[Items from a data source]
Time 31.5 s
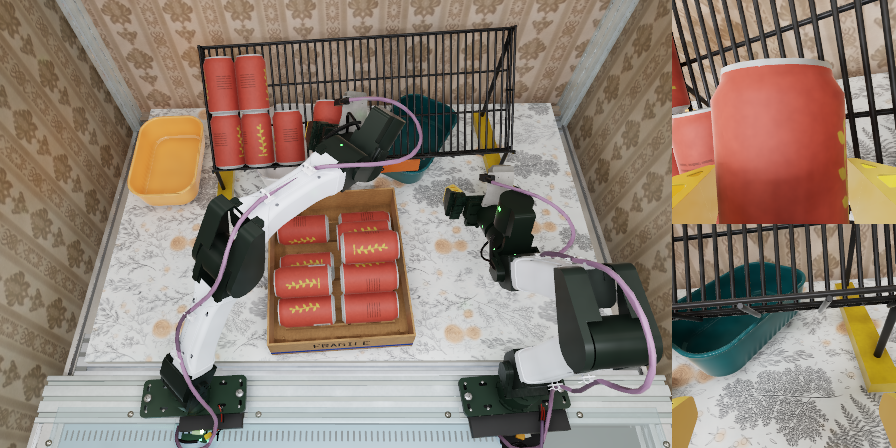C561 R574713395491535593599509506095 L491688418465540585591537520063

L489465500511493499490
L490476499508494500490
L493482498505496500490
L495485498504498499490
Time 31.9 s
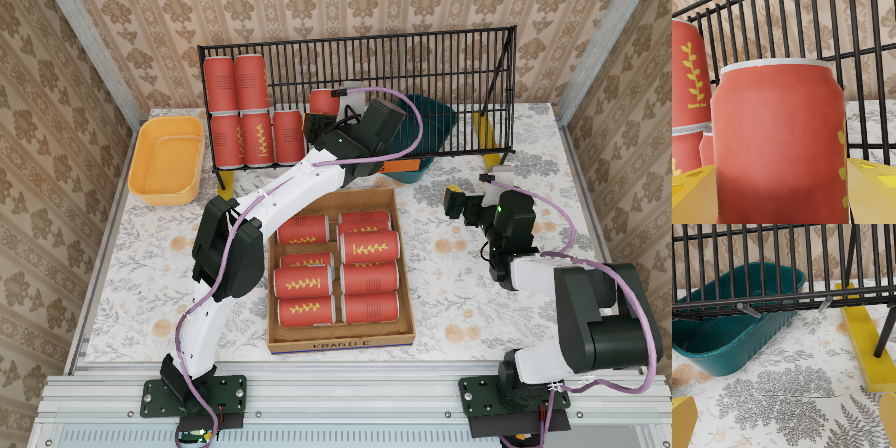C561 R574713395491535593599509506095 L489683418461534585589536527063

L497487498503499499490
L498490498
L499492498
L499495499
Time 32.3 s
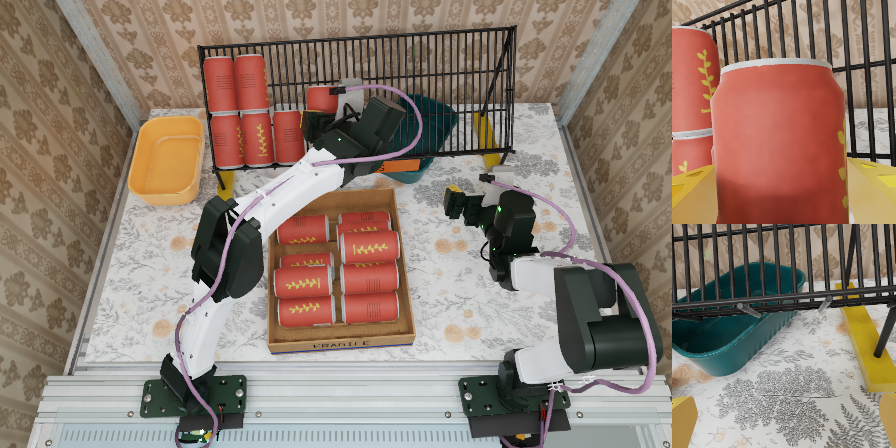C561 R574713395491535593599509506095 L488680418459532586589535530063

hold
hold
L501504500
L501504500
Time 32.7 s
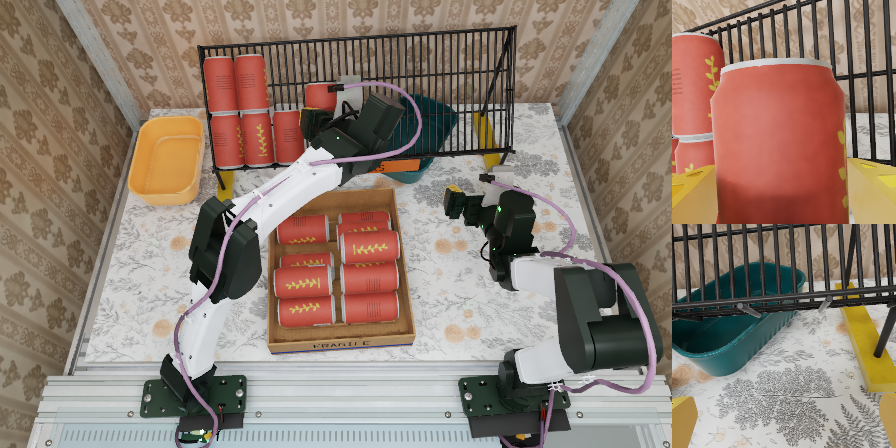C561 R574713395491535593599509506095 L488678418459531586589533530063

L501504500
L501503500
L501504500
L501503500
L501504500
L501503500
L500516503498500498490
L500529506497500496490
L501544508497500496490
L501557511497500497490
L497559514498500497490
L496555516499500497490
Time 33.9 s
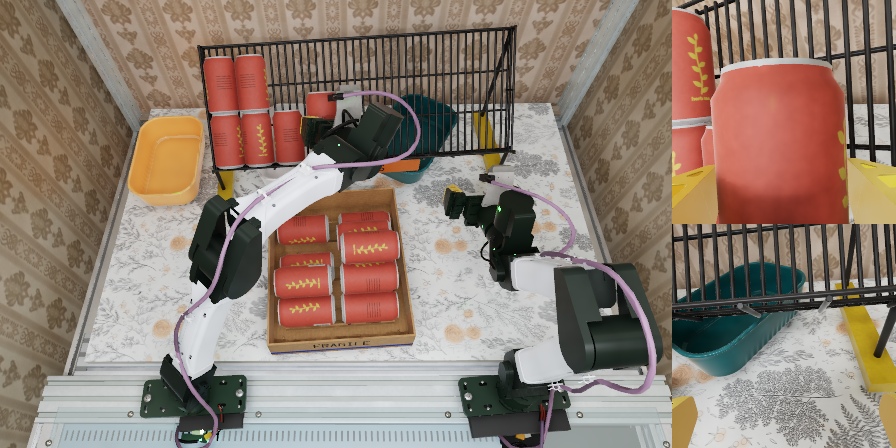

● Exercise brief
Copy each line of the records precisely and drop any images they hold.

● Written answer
Time 31.5 s
C561 R574713395491535593599509506095 L491688418465540585591537520063

L489465500511493499490
L490476499508494500490
L493482498505496500490
L495485498504498499490
Time 31.9 s
C561 R574713395491535593599509506095 L489683418461534585589536527063

L497487498503499499490
L498490498
L499492498
L499495499
Time 32.3 s
C561 R574713395491535593599509506095 L488680418459532586589535530063

hold
hold
L501504500
L501504500
Time 32.7 s
C561 R574713395491535593599509506095 L488678418459531586589533530063

L501504500
L501503500
L501504500
L501503500
L501504500
L501503500
L500516503498500498490
L500529506497500496490
L501544508497500496490
L501557511497500497490
L497559514498500497490
L496555516499500497490
Time 33.9 s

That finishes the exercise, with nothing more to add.